Looking in the Wrong Places--January 1, 2025

"When (Jesus') parents saw him they were astonished; and his mother said to him, 'Child, why have you treated us like this? Look, your father and I have been searching for you in great anxiety.' He said to them, 'Why were you searching for me? Did you not know that I must be in my Father's house?' But they did not understand what he said to them. Then he went down with them and came to Nazareth, and was obedient to them. His mother treasured all these things in her heart." (Luke 2:48-51)

There's a great line from early on in the film version of The Lord of the Rings where Ian McKellen's wizard character Gandalf the Grey says, "A wizard is never late. Nor is he early.  He arrives precisely when he means to." He doesn't say it angrily, nor to make an excuse for himself. He just states it matter-of-factly, as if to say, "If you were expecting me at a different time, that's an incorrect assumption on your part, not a miscalculation on mine."

I hear something similar in the way I read Jesus' reply to his mother after they have spent several days frantically searching for their lost son (and the Messiah announced by angels!).  When Jesus says, "Did you not know that I must be in my Father's house?" it doesn't come off to my ears as being rude or petulant, and neither is it really an apology, either.  It seems more like he is saying, with a straightforward matter-of-fact-ness, "If it has taken you three days to find me, then it seems that you have been obviously been looking in the wrong kinds of places."  The temple, after all, is the place that ordinary first-century Jewish families associated with the presence of God.  Where else would Jesus ben if not seeking after the presence of God, right? In a way, it seems like Jesus' response is meant to tell Mary (and perhaps us, overhearing) that Jesus is never lost. Rather, if we cannot spot him, it is because we have been looking in the wrong places or with the wrong sort of vision.

And again, I don't hear this statement of the pre-teen Jesus as a matter of disrespect to Mary or Joseph.  Luke the narrator even caps off the story by noting that Jesus goes back home to Nazareth and "was obedient to them" as a good and dutiful son.  But neither does Jesus treat this situation as moment for him to apologize or accept fault--he doesn't see himself as having done anything wrong, but rather that he has been in the most obvious place to be found all along.  From Jesus' perspective, the question is not, "Why weren't you where we expected to find you?" but rather, "Why was anybody looking for me anywhere else but here?"  Apparently, even for Mary the Mother of Our Lord, if we are looking for Jesus and don't spot him, the issue is that we were looking in the wrong place, not that Jesus was in the wrong place and had somehow gotten lost.
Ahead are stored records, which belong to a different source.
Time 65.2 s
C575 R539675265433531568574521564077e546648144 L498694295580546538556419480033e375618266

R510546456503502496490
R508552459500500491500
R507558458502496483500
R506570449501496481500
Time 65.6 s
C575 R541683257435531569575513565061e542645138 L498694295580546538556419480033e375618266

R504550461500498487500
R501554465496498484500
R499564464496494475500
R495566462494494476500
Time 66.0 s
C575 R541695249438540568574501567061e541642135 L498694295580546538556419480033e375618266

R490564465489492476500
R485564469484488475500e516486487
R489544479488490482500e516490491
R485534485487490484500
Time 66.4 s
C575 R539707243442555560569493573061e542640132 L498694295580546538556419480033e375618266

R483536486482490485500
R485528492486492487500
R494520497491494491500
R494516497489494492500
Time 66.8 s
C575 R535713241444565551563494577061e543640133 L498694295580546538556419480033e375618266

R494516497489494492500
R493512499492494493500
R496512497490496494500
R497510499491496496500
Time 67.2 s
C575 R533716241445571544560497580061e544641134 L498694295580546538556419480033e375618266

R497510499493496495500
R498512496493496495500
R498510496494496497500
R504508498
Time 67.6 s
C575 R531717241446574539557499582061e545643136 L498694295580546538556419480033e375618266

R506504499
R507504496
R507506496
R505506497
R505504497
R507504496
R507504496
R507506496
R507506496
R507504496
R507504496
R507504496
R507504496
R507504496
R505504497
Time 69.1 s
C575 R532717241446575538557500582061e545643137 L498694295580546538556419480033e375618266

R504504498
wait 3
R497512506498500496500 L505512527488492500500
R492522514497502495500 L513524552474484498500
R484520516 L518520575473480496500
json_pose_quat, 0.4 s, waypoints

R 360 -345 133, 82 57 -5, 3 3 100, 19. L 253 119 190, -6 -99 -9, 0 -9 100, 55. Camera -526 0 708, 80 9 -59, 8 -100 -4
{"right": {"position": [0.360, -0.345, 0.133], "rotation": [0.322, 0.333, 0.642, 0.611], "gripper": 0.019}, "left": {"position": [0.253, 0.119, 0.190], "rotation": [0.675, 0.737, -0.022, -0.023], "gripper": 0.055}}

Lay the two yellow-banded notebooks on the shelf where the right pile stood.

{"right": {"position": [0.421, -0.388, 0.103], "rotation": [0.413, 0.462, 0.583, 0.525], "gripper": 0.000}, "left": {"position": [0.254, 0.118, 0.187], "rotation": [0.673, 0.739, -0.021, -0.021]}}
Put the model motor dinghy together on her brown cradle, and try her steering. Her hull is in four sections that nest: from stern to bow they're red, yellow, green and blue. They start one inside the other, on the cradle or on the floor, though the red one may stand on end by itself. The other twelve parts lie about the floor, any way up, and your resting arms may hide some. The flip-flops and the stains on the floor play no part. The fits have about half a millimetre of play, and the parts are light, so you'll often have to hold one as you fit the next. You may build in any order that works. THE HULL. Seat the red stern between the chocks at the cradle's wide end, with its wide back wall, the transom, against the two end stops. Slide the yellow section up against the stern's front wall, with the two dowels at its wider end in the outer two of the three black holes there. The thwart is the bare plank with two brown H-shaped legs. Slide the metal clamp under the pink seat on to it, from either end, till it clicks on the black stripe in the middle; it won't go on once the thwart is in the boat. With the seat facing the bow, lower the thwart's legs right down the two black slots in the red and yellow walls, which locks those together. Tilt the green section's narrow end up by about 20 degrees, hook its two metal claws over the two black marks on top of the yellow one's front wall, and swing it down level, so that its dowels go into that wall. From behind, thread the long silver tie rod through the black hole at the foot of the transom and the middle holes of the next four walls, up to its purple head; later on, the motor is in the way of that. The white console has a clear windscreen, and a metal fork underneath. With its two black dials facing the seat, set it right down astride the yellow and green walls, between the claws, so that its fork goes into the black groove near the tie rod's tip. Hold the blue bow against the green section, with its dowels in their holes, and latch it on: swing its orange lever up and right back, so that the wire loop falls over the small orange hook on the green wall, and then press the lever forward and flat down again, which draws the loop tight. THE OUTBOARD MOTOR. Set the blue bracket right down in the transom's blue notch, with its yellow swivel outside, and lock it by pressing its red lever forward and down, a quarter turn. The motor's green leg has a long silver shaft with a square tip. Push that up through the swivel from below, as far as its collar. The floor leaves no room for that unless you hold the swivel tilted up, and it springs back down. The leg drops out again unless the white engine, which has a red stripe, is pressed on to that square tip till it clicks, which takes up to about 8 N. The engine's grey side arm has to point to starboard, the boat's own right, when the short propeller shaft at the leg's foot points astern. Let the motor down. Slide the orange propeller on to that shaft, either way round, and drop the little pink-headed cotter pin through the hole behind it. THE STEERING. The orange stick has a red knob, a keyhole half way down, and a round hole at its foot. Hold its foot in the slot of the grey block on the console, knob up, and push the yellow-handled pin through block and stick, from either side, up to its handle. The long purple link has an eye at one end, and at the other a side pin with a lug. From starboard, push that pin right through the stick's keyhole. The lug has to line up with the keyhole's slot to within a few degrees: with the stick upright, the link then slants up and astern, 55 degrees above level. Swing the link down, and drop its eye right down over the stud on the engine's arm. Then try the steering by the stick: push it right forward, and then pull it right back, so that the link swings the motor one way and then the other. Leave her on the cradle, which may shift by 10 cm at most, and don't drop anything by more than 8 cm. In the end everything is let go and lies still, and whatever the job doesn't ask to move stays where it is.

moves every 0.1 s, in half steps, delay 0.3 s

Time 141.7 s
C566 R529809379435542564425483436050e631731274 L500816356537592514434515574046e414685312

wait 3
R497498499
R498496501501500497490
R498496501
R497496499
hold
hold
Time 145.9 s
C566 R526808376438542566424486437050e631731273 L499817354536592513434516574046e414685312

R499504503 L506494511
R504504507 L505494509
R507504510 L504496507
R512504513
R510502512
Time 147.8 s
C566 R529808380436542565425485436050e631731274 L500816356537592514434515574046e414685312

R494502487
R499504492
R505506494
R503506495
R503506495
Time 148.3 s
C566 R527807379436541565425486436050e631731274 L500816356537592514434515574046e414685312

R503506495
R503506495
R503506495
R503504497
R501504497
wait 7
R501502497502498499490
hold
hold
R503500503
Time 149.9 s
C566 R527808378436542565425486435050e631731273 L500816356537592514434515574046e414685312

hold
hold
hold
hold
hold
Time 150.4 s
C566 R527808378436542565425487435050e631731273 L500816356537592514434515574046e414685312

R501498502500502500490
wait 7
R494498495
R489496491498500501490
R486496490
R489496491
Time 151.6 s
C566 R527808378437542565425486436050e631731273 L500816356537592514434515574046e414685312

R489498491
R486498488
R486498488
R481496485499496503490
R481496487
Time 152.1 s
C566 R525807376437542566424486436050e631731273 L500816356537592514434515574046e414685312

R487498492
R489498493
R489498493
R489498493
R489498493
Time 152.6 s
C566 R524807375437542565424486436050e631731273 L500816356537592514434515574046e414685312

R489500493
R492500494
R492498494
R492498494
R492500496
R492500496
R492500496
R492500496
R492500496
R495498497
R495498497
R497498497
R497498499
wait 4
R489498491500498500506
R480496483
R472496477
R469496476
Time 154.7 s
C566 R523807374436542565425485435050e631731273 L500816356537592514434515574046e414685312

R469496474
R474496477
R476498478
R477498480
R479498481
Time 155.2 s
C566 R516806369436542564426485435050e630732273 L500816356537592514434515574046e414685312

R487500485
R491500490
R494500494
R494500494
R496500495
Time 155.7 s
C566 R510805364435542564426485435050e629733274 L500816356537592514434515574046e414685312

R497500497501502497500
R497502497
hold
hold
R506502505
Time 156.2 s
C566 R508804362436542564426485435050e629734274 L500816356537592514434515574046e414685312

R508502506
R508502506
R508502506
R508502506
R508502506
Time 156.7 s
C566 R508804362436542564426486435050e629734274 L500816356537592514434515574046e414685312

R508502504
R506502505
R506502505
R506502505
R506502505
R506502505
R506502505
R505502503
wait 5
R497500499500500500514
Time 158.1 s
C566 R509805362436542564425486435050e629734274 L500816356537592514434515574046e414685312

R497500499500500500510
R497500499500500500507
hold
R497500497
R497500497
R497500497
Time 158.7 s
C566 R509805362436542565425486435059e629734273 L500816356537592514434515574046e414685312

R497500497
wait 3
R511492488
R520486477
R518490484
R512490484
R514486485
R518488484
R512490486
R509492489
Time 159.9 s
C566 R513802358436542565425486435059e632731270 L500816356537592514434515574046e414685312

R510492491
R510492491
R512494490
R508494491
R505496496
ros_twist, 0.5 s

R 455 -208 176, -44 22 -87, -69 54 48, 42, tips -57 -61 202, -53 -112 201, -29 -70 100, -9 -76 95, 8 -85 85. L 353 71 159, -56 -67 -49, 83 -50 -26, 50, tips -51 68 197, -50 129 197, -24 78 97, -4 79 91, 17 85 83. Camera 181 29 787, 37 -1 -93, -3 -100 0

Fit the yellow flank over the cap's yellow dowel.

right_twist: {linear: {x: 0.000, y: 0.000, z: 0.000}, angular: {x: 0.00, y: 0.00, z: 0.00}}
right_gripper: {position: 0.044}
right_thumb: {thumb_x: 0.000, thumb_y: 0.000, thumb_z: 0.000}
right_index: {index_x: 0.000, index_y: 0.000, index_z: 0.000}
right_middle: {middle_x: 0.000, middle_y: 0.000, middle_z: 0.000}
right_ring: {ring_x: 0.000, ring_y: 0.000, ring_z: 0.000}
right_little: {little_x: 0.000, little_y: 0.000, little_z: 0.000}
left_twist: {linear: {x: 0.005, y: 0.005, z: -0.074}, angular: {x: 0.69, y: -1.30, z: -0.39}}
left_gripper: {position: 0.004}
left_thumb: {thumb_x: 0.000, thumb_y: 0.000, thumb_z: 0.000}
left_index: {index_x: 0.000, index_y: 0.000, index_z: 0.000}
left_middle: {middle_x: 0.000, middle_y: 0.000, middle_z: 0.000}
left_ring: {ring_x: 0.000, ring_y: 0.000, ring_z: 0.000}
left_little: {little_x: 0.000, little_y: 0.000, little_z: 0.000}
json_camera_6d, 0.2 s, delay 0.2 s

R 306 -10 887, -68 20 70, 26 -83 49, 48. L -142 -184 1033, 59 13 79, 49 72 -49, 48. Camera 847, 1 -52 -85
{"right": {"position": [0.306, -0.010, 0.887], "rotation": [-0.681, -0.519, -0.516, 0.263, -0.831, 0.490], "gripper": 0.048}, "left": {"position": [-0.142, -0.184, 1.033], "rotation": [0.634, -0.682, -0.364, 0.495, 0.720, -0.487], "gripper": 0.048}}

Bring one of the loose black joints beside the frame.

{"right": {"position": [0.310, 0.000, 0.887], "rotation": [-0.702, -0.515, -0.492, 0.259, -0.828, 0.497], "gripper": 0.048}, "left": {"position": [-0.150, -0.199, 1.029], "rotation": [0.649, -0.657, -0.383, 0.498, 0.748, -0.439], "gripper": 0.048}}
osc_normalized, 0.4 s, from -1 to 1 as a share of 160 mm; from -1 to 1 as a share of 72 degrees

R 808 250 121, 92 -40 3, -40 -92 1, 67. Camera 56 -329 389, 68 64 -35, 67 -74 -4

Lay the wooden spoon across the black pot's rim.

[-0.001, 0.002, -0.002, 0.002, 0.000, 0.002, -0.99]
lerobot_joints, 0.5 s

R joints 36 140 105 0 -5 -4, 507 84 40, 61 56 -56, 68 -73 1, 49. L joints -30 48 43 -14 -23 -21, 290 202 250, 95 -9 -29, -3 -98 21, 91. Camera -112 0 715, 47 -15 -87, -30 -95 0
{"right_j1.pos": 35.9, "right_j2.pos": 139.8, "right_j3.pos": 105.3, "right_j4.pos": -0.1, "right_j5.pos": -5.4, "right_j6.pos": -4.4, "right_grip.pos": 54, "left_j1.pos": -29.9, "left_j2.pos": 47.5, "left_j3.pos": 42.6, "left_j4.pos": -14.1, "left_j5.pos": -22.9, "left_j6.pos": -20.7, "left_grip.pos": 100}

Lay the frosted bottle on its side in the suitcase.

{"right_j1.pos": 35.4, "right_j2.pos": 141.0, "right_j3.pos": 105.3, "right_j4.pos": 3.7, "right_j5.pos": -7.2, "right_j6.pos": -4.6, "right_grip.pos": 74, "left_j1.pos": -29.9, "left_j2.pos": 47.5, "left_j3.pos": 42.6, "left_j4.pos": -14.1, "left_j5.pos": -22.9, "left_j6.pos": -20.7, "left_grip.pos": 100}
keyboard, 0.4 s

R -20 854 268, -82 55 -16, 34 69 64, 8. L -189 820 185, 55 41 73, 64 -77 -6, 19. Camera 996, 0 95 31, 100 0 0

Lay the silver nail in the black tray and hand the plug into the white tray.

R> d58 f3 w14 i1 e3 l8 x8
That's important to hold onto, because throughout his adult ministry, Jesus will go to some pretty unexpected and unlikely places.  And when he does--say, when he invites himself over to the tax collector Zacchaeus' house, or crosses the border into Gentile territory, or makes his way through the region of Samaria--we might be tempted to correct Jesus and send him back to the places we think he is "supposed" to be. You know, we want a Messiah who associates with "our kind of people," and who doesn't mix with the wrong crowd. When Jesus gets a reputation for being "a glutton and a drunkard, and a friend of tax collectors and sinners," some impulse in us wants to scold him, "Jesus, don't you know people will get the wrong impression about you--and US--by the people you associate with?  Shouldn't you get back to more respectable places?"  We don't want a Messiah who goes to the Temple and then associates with doers of abominations; we want a Christ on a short leash who will only go to the places we approve of.  But to hear Jesus tell it, wherever he chooses to go is the right place for him to be.  Mary began to learn that when her son was only twelve years old.  We've had two thousand years to come to grips with it--and to be honest, a lot of Respectable Religious Folks still don't like it.

All of this is to say that when it comes to Jesus, none of us--even with the best of intentions--gets to chart out an itinerary or schedule of approved locations for Jesus to show up. Jesus himself reserves the right to go to the places where he will, as he determines is right, both in order to connect with the God who has sent him, and in order to love the people to whom he has been sent. If we can't spot Jesus, it's not because he's gotten himself lost and gone somewhere he's not supposed to be--it's that we have been looking in the wrong places.

What would it do to our perspective, for both the day ahead and the year ahead, to take the lesson that Jesus teaches even to his mother here in this story?  How would it affect our way of seeing the world if we remembered that Jesus reserves the right to be in whatever place he chooses to be, even if it's not where we expected (or approved of)?  And when we expect or assume Jesus to be in a certain situation or act a certain way but don't spot him there, could we be humble enough to consider that we might have been looking in the wrong place--and instead start looking for Jesus in the kinds of places he chooses to be? Are we willing to follow a Lord who does not run his schedule past us first, but who is loose in the world and who shows up precisely where he intends to be, at precisely the time he arrives?

We might end up recognizing him in all the places we didn't think God was allowed to be.

Lord Jesus, go where you will, and help us to find you where you are.